If you are valuing a company that operates in these dens of iniquity, how do you incorporate the costs of corruption into your value? Here are a three alternatives:
  1. Treat bribes as operating expenses: From a valuation perspective, it would be easiest to deal with bribes if they were out in the open and  treated as a separate line item in the expenses. So, in your operating expense breakdown, you could have a line item titled "Bribes and payments to corrupt officials" with the expense associated with it. Perhaps, we can then assess firms on the efficiency of their bribery and treat it as a competitive advantage for companies that are exceptionally good at getting results for their money. Unfortunately, even in countries where corruption is endemic, it remains "under the surface" and unreported.
  2. Treat corruption as an implicit (and unreported) tax: In the more likely scenario, where corruption exists but is not explicitly reported, it may make sense to consider the expenses associated with it as an implicit tax levied by the government. The fact that this tax revenue goes to the government officials and not to the taxpayers is deplorable, but that makes little difference to the company paying it. While this idea may seem farfetched, PWC did exactly this in an "opacity index" that they computed for dozens of countries and converted into tax rates. In 2001, for instance, they estimated the added cost of operating in China was the equivalent of facing an effective tax rate of 46%. Unfortunately, this listing is almost a decade old and while the opacity index itself has been updated by others, the effective tax rates no longer seem to be computed by country.

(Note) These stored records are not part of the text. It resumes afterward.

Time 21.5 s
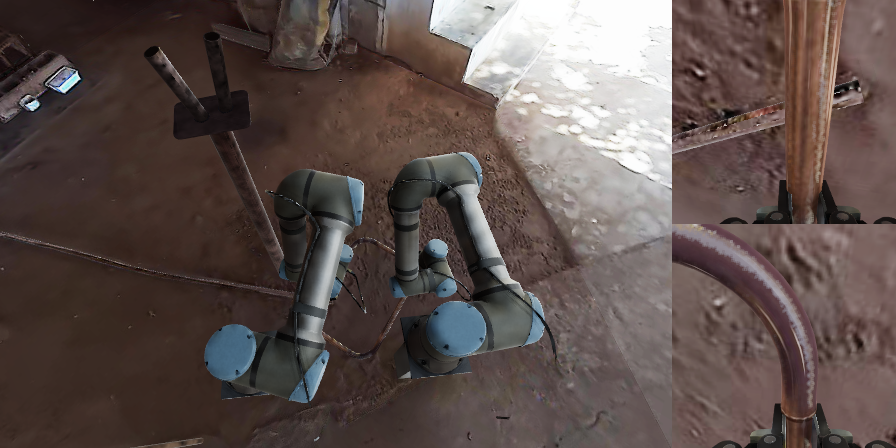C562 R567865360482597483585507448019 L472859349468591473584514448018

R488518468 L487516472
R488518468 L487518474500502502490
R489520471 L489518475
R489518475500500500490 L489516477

  3. Increase the cost of capital to cover "government" partners: When corruption occurs at the highest levels, you can argue that as a private business owner, you have "corrupt government officials" as partners who provide no capital but get a share of the income. Consequently, you have to generate a higher return on your capital invested to cover the cash outflows to your implicit partners. You can find interesting attempts to quantify this effect here and here.

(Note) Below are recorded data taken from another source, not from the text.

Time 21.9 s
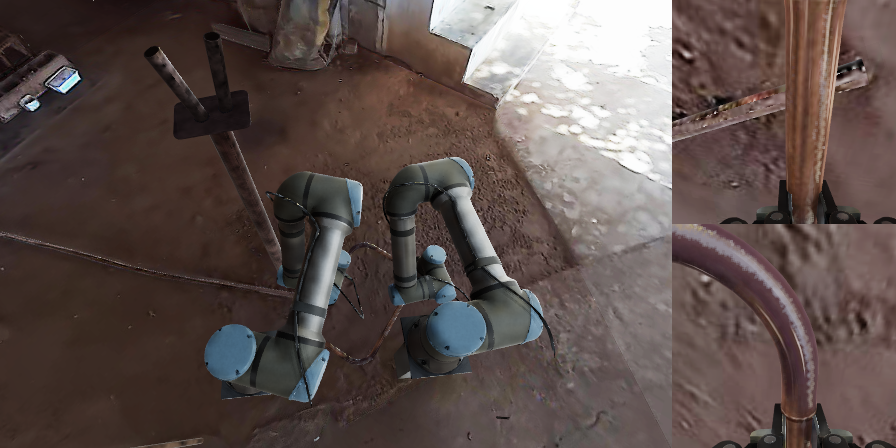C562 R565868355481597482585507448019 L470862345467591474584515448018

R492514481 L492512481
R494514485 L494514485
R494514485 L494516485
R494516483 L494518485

There are two complicating factors. The first is that the United States (among other countries) has laws on the books that forbid companies from paying bribes not only to US officials but to officials in other countries . As a consequence, the costs of bribery may be far greater than the actual expenditures incurred and include the penalties that these companies will be face, if the bribery is exposed. The second is that the "right connections in high places" in countries with extensive corruption is a significant competitive advantage in itself. Odious though we may find this proposition, the firms that understand how the system works (or who to pay and how much to pay to make it work) will generate excess returns and higher value than their more virtuous counterparts.